In a brief affidavit filed on behalf of the 36 inmates, convicted heroin trafficker Masoud Rahimi Mehrzad said: “This condition denies an applicant recourse to the processes of the court on grounds of a predictive exercise at the outset of the proceedings.”

The inmates also challenged a provision that allows the court to summarily dismiss the application for permission without a hearing.

Masoud said: “This prevents the applicant from addressing the court or effectively (canvassing) his arguments before the court on an application upon which his life hinges.”

The Attorney-General had applied to strike out the challenge, arguing that the case was a non-starter because the Pacc Act has yet to come into force, which means the provisions do not currently affect the inmates.

Therefore, they are unable to show an “actual or arguable” violation of their rights, and have no legal standing to bring the challenge.
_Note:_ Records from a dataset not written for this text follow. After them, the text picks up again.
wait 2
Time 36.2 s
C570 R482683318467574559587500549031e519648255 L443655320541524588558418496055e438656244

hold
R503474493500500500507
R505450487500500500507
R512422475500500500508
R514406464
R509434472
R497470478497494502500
The Attorney-General also argued that the provisions are clearly consistent with the Constitution and, thus, the challenge contains no viable claim.

In a written judgment on Dec 5, Justice Hoo Sheau Peng agreed that the 36 inmates had no legal standing.

Given that the provisions do not as yet have legal effect, she found that they did not engage the inmates’ rights. Justice Hoo said the prospect of the Pacc Act becoming operative in the future was not enough to establish legal standing.

She said the new procedure is meant to provide a clear procedure for further applications taken out after appeals have been exhausted while implementing features to sift out unmeritorious applications.

Viewed in this context, it cannot be said to violate Article 9, she said.

She concluded that the new procedure is consistent with Article 12, rejecting the inmates’ argument that prisoners facing capital punishment were being singled out.

Justice Hoo said death row inmates are a class of prisoners who have an incentive to file last-minute applications to re-litigate matters, with the aim of delaying the carrying out of their scheduled sentences.

She noted there have been recent instances of them doing so, as compared with other prisoners facing non-capital sentences, and it is clear that the purpose of the Pacc Act is to address this.